Pubblicato il 4 ago 2025



consumo di energia AI

L’intelligenza artificiale sta rapidamente diventando il cuore pulsante dell’innovazione aziendale, ma con essa cresce in modo esponenziale anche il suo impatto sull’infrastruttura energetica globale. A lanciare l’allarme è Bill Ray, Distinguished VP Analyst e Chief of Research di Gartner, nel corso del podcast ThinkCast dedicato alle tecnologie emergenti che trasformeranno il futuro del business. Ray mette in evidenza come il consumo di energia legato all’AI stia raggiungendo livelli tali da minacciare la capacità stessa di sostenere lo sviluppo tecnologico.

Se da un lato l’AI genera valore, automazione e vantaggi competitivi, dall’altro impone un carico energetico insostenibile per molte reti e sistemi di distribuzione. Non si tratta di un problema futuro, ma di una crisi già in atto: l’energia rischia di diventare il vero collo di bottiglia dell’economia digitale. La conseguenza più immediata è un freno allo sviluppo dei data center, infrastrutture sempre più essenziali ma sempre più difficili da alimentare.

L’energia è il nuovo vincolo dell’IT

Uno dei temi più allarmanti emersi nel corso del podcast riguarda il legame sempre più critico tra l’evoluzione delle tecnologie emergenti e la disponibilità energetica.

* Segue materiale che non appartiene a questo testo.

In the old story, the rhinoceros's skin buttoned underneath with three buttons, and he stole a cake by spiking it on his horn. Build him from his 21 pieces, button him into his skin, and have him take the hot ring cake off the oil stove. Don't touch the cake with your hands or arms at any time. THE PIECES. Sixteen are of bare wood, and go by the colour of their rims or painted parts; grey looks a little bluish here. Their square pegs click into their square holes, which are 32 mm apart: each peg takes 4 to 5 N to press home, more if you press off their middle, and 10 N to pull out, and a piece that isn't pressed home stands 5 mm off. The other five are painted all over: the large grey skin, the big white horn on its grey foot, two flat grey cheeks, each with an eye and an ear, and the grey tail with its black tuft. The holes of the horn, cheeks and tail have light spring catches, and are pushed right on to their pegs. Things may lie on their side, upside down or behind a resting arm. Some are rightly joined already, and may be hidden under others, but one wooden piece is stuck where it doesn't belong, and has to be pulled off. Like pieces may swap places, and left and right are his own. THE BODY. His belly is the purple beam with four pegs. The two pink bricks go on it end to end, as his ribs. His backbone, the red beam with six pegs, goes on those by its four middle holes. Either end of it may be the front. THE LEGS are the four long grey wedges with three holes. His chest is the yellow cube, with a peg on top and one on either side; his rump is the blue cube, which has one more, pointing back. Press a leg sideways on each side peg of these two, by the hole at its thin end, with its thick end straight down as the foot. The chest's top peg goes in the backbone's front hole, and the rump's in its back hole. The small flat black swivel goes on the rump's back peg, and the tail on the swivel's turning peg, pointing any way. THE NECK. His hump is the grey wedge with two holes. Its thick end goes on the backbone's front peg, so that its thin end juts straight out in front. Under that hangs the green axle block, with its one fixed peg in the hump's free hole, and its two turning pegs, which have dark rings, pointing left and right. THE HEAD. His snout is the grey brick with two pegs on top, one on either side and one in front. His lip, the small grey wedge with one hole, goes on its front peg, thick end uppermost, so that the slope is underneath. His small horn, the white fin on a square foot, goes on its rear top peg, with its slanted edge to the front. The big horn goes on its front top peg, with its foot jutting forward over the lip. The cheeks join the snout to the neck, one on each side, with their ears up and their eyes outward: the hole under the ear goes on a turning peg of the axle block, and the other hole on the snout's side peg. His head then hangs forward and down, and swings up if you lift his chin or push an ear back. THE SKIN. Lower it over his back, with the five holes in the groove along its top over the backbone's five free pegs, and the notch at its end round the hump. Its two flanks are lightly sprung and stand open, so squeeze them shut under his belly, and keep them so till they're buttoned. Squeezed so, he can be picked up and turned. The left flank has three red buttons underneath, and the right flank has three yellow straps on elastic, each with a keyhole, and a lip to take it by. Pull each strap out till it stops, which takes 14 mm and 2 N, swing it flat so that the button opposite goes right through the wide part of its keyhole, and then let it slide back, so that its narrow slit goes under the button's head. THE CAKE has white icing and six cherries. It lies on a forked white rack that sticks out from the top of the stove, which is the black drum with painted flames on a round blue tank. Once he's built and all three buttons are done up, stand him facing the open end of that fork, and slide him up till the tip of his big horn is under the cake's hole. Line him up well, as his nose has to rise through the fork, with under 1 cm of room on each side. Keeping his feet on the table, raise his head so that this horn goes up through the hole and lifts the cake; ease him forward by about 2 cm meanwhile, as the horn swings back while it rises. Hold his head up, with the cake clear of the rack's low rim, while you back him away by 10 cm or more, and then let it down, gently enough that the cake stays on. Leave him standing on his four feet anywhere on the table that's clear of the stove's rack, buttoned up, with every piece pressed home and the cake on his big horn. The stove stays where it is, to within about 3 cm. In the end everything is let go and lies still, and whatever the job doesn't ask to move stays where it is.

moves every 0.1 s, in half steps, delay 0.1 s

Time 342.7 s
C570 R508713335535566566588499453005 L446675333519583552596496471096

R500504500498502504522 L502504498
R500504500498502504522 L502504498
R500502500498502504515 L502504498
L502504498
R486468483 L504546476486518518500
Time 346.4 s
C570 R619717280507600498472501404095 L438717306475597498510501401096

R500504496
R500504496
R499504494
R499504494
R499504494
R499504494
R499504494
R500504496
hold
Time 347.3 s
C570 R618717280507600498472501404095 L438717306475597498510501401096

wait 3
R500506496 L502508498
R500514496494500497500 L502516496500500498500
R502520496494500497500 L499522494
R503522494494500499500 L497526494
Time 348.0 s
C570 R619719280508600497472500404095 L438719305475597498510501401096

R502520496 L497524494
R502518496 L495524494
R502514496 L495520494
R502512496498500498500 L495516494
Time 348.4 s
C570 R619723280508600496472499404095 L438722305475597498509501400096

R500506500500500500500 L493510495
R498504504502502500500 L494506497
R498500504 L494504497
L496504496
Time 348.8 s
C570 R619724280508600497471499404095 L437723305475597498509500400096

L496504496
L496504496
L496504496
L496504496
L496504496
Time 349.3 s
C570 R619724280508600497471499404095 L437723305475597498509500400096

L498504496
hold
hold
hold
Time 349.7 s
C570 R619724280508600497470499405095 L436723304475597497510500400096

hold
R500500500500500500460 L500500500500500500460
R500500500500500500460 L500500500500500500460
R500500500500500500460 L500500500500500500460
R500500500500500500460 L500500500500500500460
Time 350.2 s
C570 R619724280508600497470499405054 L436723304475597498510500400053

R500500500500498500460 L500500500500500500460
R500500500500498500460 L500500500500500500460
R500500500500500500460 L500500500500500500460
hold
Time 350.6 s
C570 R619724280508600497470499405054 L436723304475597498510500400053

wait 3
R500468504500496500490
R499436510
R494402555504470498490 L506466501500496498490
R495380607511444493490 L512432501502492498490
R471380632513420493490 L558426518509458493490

Ray afferma che entro il 2026 oltre il 30% delle espansioni dei data center sarà ritardato per mancanza di energia, non solo in termini di produzione ma anche di trasmissione e distribuzione. Il problema, dunque, non si esaurisce nella generazione di elettricità, ma riguarda anche l’infrastruttura che dovrebbe trasportarla dove serve. Sempre più spesso, i nuovi data center vengono collocati in prossimità di fonti di energia – dighe idroelettriche, impianti solari, nucleari – per garantirsi una fornitura stabile.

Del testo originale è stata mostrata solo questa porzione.